A primeira está no fato de que os costureiros bolivianos não competem com os brasileiros no mercado de trabalho. Eles se concentram principalmente em pequenas fábricas e oficinas de costura, e não se encontram na construção civil e no emprego doméstico, como é o caso da Argentina. Além do mais, as oficinas em que trabalham os bolivianos ocupam uma posição específica no setor da confecção, atendendo rapidamente as demandas das lojas. Com efeito, essas oficinas têm a capacidade de mobilizar uma mão de obra capaz de produzir rapidamente as quantias requeridas pelo comércio num segmento da economia caracterizado por ciclos produtivos curtos. A produtividade maior dessas oficinas se deve ao ritmo de trabalho mais intenso e ao custo menor do que nas fábricas que empregam costureiros brasileiros, mais sensíveis ao respeito do direito do trabalho e momentos de folgas regulares. A capacidade de reação das oficinas de costura às lojas de roupa também supõe a proximidade da zona de produção com a zona de comércio, o que explica a forte concentração de bolivianos nos bairros centrais, próximo do Brás e do Bom Retiro nos quais varejistas das regiões Sudeste e Sul se aprovisionam.
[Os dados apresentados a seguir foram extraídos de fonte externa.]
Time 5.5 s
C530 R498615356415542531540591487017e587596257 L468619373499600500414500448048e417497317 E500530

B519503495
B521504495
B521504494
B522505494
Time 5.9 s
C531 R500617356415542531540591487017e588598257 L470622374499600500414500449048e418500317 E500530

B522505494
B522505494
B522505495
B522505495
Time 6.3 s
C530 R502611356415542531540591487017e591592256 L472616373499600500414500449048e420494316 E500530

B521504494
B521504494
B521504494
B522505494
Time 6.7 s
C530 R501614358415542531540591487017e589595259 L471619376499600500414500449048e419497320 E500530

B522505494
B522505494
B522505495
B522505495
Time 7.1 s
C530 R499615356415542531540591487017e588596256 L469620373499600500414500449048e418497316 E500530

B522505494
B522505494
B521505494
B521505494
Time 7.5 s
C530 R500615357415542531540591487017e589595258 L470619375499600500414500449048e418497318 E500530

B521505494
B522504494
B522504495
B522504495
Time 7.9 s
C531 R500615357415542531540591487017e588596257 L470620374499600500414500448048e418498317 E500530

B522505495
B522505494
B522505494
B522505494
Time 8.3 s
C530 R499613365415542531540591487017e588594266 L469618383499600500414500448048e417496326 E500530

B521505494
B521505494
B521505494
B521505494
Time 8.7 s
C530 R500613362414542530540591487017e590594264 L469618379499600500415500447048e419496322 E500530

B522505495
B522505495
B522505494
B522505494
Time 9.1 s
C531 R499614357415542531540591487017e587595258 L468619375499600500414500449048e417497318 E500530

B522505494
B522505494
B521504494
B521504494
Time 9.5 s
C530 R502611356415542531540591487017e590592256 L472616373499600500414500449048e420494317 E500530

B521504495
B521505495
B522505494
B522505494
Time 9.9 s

Por todas essas razões, os migrantes bolivianos têm uma inserção no mercado de trabalho que é essencial ao funcionamento da indústria do vestuário e não desperta inveja nenhuma entre os brasileiros. “Eu não gostaria de trabalhar em oficina de costura. Eu não sou escrava. Lógico, que a escravidão acabou no Brasil há muitos anos atrás, mas minha avó, ou minha bisavó, foi escrava mesmo. Trabalhar em oficina de costura? Eu? Jamais! Eu acho melhor ganhar uma merrequinha. Eu não vou ser escravizada”. (Mária das Graças, 35 anos, faxineira). “Eu não sou boliviano, eu sou brasileiro. Eu gosto de assistir meu jogo, eu gosto de tomar cerveja, eu gosto de folgar. Eu não estou a fim de ter a vida deles, eu não gosto dessa vida, é só trabalho, trabalho, trabalho”. (Marcos, 43 anos, mecânico). (VIDAL, 2012, p. 102-103).

Dessa maneira, os brasileiros da região central de São Paulo parecem não competir com os bolivianos no nicho econômico em que estão inseridos. Além disso, normalmente demonstram uma visão de que a vida deles é melhor que a dos bolivianos, pois não são explorados e possuem mais direitos que eles. Todavia, os enxergam positivamente como pessoas trabalhadoras, discretas e reservadas, o que pode enfatizar a falta de interação além do mero contato visual.

Assim, a região central de São Paulo tem sido um dos principais locais de residência da coletividade boliviana. Entretanto, apesar dos consideráveis números de imigrantes

bolivianos, alocados em um nicho econômico específico, o contato com os brasileiros da mesma região, nordestinos, paulistanos, descendentes de outros imigrantes, ainda pode ser considerado superficial, apesar de grande, e, se não é dotado de xenofobia, também não é desprovido de preconceito e estigmatização.